LONDON Four of the U.K's mobile network operators have started technical trials of TDtv, the mobile TV variant developed by IPWireless that is based on existing 3GPP specifications and allows operators to use their idle TDD spectrum.
IPWireless, which has already sold its TD-CDMA based technology to several operators for broadband wireless, announced the TDtv technology earlier this year, when it said it received another $10 million trance of investment from U.S. carrier Sprint Nextel that brought total investment to $200 million, mostly from venture capital groups.
3UK, Orange, Telefonica, and Vodafone will test the system in the Bristol area using 12 of Orange's cell sites, delivering TD-CDMA-3GPP Multimedia Broadcast and Multicast Services (MBMS) to people issued with special compact flash cards that plug into a Dell PDA.
The trial is expected to provide valuable insights for mobile operators into the potential of using their existing spectrum and infrastructure to deliver mobile television and other multimedia services.
"We have chosen to do a multi-operator trial to prove interoperability with providers already offering W-CDMA 3G networks, and show that, from a technical perspective, the system can be managed and can share antennas so as to receive calls while watching TV on the mobile," Bill Jones, COO of IPWireless (Chippenham, England) told EE Times Europe .
The flash card uses silicon that IPWireless already uses in its TDCDMA equipment, but, as Jones concedes, only uses a segment of that device for these trials. The company is designing devices specifically for implementing TDtv in W-CDMA handsets, and is talking with the majority of 3G handset makers.
The cell sites have been enabled with TDtv base stations provided by IPWireless, and are said to cover about 60 percent of the Bristol area. The area includes a major motorway, the M4, so that reception of mobile TV at speeds over 110 km/h can be tested, said Jones.
MobiTV, Inc., the international mobile and broadband television services company, is providing the client application, as well as facilitate the mobile content and operational components of the trial.
Operators in the U.K. are already testing the other versions of mobile TV. For instance Telefonica's O2 unit is trialing DVB-H in the Oxford area in conjunction with Nokia, while BT and Virgin Mobile have trials of the DAB-IP based Digital Multimedia Broadcast (DMB) technology. Satellite network operator BSkyB is trialing the Qualcomm developed and backed MediaFLO system.
Professor Michael Walker, Director of Research and Development at Vodafone said: "Trials are an extremely important part of our strategic product development. In the case of mobile TV, there are a number of technologies emerging that must be fully explored so that we have a comprehensive understanding of how the technologies work and the experience they will offer. Currently the most interesting technologies are the variants of MBMS and DVB-H and this trial forms part of the MBMS assessments we are undertaking."

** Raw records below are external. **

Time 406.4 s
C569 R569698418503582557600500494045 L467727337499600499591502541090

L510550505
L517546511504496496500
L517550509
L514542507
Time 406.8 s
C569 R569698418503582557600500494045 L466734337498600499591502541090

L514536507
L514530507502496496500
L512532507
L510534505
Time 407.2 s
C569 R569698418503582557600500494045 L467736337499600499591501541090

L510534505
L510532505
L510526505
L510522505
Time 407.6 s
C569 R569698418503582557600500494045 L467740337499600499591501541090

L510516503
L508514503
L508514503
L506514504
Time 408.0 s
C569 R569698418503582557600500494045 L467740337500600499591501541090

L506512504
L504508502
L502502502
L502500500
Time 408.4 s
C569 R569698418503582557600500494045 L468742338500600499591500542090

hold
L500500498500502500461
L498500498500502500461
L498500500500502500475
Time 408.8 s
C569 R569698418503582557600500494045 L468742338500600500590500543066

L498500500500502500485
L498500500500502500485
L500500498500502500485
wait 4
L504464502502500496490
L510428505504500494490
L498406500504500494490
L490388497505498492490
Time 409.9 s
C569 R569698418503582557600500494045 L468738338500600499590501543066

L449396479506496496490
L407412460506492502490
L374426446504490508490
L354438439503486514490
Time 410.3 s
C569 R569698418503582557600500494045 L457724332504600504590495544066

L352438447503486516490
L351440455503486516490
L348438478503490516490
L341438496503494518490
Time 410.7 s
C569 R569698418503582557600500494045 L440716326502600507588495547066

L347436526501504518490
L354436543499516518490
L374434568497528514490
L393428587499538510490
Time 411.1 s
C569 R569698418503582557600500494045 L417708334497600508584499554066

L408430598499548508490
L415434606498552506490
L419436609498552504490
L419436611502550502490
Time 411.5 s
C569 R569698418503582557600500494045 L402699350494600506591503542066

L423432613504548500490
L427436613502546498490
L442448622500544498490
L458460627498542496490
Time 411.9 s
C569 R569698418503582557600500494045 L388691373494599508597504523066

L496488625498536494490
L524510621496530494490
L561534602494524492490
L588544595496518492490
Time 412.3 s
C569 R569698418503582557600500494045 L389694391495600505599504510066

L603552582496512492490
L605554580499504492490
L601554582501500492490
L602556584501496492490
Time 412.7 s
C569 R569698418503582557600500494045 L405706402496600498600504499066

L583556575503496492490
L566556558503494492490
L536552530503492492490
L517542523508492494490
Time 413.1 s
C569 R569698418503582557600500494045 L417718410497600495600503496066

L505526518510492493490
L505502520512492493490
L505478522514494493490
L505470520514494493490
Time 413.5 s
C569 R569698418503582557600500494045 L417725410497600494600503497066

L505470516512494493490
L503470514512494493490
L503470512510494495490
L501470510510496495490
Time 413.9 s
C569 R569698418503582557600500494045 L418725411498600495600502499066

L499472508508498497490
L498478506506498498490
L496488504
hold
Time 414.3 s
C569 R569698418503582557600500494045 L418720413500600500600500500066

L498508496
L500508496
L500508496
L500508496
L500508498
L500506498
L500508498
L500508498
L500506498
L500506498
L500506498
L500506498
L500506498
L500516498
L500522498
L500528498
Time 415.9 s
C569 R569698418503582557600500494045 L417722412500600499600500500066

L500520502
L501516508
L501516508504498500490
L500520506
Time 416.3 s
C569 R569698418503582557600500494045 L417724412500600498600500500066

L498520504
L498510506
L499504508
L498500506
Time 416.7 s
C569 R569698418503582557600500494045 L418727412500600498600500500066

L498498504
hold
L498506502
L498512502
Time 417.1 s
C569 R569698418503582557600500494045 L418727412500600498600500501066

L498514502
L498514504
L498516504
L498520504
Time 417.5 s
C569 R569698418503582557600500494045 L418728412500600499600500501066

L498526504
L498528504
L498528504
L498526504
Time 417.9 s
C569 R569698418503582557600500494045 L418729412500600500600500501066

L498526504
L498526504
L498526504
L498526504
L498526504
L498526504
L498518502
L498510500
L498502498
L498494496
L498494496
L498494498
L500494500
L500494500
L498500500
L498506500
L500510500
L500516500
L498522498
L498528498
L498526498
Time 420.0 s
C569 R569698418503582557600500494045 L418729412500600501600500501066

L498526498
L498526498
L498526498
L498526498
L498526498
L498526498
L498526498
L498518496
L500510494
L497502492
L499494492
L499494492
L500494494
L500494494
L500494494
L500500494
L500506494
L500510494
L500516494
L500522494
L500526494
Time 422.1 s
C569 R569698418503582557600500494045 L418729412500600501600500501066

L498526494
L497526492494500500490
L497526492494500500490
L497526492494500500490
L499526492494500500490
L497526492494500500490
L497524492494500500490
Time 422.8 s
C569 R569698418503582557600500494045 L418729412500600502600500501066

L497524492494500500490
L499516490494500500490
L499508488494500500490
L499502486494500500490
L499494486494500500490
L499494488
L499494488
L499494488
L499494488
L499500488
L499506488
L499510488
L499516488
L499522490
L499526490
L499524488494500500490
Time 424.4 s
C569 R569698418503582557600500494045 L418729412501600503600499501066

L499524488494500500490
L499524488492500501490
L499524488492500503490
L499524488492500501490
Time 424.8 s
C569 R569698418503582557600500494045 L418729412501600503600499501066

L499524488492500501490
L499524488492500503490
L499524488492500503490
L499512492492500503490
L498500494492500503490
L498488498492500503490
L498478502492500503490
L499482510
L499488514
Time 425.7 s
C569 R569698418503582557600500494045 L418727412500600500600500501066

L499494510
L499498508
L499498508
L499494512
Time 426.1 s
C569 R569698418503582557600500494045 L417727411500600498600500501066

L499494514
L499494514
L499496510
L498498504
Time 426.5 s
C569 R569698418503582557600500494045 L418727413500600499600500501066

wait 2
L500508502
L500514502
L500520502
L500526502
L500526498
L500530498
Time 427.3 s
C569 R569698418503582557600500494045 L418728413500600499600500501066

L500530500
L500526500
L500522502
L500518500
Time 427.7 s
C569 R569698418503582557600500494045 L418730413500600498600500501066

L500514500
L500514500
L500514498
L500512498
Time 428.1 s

IPWireless says TDtv offers operators already offering W-CDMA services significant strategic, performance, and economic advantages over the competing mobile TV solutions since it allows such providers to utilize existing spectrum and infrastructure.
The company maintains the deployment of TDtv would require a low capital expenditure by the operator as a single base station controller is required for 100 Node B's, while utilizing the operator's network eliminates the need to split revenues with broadcasters, who generally own the required spectrum.
Vivek Badrinath, Executive Vice President, Product Technology and Innovation, Orange. "We believe that it is important that leading service and content providers work together to examine options for future mobile TV platforms."